A LOUD thwap, thwap reverberates around the temple as my friend, held down by two old men in red wicker hats, undergoes what can only be described as one of the weirdest religious traditions in the world: a spiritual spanking by a Taoist priest to exorcise bad luck.

On a whirlwind tour of a nation best known for its cheap electronics, regular typhoons and historical animosity towards China, we are here to uncover the ‘other side’ of Taiwan – the food, history, fun and traditions – but no one, I can assure you, ever expected to be voluntarily beaten by a man with glaucoma and a cricket bat.

Nearly 60 years after it was founded by intellectuals, soldiers, monks and artists fleeing Communist China, Taiwan is still a total enigma to most Western tourists.

Roughly half the geographical size of Scotland, this nation of 23 million has established itself as one of Asia’s greatest success stories – an island with a fervent democracy, healthy sense of humour and vibrant economy, whose people are rich in both wallet and intellect.

With self-administered hyperbole at practically every turn, Taiwan is also home to one of the healthiest self-images that exists in the world today.

Boasting restaurants named Really Good Seafood and shops called Your Favourite Place, Terrific Taiwan, as it is referred to by its ministry of tourism, has invested heavily in international advertising to increase tourism to this so-called Heart of Asia.

It may be a bit off the normal path, but for anyone up for an adventure, or for those curious about China’s recent history, Taiwan is definitely worth a visit.

We’ve arrived in Taipei, a somewhat industrial capital reminiscent at times of Gotham City, during Taiwan’s lantern festival – a 15-day affair coinciding with Chinese New Year.

The next day we jet off in a futuristic high-speed train to explore the southern beaches and coral outcrops of Taiwan.

But it is our night at Taiwan’s largest Buddhist monastery, Fo Guang Shan, that really stands out.

Wandering among the 10,000 images of Buddha on the temple’s peaceful grounds, we’re introduced to the fervent spirituality that many Taiwanese feel towards their faith, whether it’s Confucian, Taoist or Buddhist – or a mash-up of all three.

Taiwan is famous for housing some of the most significant Chinese art in Asia – from ancient bronze and jade to modernday calligraphy and ceramics – so I am delighted to spend an afternoon in the artistic village of Jiufen, set high in the mountains east of Taipei, once we return to the capital.

Its tiny lanes are rife with handmade pottery, antique curios, cliffhanging teahouses, and little restaurants selling everything from homemade sweets to pork dumplings and spicy corn on the cob.

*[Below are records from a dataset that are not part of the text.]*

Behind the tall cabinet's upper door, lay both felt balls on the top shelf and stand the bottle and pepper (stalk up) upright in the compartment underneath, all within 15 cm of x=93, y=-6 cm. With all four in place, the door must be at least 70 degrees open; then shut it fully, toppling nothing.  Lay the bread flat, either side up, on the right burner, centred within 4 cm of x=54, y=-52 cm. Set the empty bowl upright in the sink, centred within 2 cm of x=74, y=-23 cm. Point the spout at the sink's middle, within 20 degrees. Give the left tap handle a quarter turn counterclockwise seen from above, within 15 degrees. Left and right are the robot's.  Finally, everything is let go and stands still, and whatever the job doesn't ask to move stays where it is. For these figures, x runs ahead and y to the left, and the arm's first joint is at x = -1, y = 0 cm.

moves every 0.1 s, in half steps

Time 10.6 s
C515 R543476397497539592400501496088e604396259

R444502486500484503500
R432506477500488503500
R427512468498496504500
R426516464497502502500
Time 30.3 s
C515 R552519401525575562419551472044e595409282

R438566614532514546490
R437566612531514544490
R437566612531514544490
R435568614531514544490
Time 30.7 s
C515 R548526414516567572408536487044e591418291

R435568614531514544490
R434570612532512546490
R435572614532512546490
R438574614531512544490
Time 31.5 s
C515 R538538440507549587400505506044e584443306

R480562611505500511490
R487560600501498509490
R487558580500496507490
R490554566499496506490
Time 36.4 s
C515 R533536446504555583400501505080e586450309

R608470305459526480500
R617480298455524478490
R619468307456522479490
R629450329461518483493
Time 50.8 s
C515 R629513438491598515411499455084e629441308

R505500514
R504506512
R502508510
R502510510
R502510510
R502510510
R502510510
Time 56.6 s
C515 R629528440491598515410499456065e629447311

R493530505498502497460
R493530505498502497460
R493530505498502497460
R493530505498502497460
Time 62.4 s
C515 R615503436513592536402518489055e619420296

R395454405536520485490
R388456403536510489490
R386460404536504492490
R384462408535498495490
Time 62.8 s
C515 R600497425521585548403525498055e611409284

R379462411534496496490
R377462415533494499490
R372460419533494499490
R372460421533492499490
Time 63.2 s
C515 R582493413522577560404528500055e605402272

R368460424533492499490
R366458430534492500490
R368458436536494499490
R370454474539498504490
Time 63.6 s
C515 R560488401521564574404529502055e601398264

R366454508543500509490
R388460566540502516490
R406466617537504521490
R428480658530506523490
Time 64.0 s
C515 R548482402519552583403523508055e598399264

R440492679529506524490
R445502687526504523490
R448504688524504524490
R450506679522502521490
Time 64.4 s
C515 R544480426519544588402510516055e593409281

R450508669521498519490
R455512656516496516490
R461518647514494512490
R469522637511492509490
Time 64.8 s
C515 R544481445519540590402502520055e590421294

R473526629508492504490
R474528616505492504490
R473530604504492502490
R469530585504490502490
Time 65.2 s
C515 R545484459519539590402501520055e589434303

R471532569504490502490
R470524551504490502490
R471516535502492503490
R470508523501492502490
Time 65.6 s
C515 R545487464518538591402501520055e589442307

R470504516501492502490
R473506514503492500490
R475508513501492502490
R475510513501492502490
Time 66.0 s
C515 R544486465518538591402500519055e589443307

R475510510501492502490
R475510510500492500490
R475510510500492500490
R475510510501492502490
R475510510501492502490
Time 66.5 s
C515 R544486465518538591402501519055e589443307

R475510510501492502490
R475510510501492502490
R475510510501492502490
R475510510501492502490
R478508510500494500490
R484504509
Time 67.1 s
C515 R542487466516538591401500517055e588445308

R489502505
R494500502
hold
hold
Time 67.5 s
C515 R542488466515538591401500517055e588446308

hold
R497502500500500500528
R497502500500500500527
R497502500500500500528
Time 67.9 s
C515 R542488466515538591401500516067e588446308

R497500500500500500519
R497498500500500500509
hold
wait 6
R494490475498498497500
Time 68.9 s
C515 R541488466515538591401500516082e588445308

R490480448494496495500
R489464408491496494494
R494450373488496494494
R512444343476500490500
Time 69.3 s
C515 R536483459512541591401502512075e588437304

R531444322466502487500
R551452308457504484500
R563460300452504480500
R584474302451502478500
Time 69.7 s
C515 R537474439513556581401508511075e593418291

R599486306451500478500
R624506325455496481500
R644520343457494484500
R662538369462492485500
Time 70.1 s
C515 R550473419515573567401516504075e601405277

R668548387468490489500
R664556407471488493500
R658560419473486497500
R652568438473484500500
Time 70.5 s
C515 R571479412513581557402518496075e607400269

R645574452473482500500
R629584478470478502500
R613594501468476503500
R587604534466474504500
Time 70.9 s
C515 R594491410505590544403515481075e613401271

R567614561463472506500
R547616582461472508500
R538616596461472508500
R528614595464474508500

On our last night, we decide to dine at Taipei’s weirdest-themed establishment: Modern Toilet. At this novelty restaurant in Taipei’s fashionable Ximending neighbourhood, customers eat curries and hotpots out of mini-toilet bowls – while sitting on life-size toilets. The food, to say the least, leaves something to be desired, so we head out to the famous nightmarket of Shilin, where cheap clothes and cheap eats are a dime a dozen. The sticky sweet fried taro balls and Indian parathas are a big hit among locals. The next day, I share a deliciously fragrant lunch of pork grilled with sweet sesame, oyster and ginger soup, fried taro, and water-lily salad with our guide Mike, and use the opportunity to ask him how the Taiwanese really see themselves, compared to the rest of the world?

“I visited Europe a few months ago, and have also travelled to America and many different parts of Asia – but never China,”

he tells me. “Look at our trains – they are cleaner, wider and more comfortable than the Eurostar. Taipei is cleaner than Paris. We do have some problems – unemployment is too high, for example – but,” – and here he pauses for effect – “Taiwan really is the best place on earth.

Even our convenience stores are more convenient.”

I realise that not only is Mike serious – but that after a week of seeing it for myself, I’m beginning to believe it.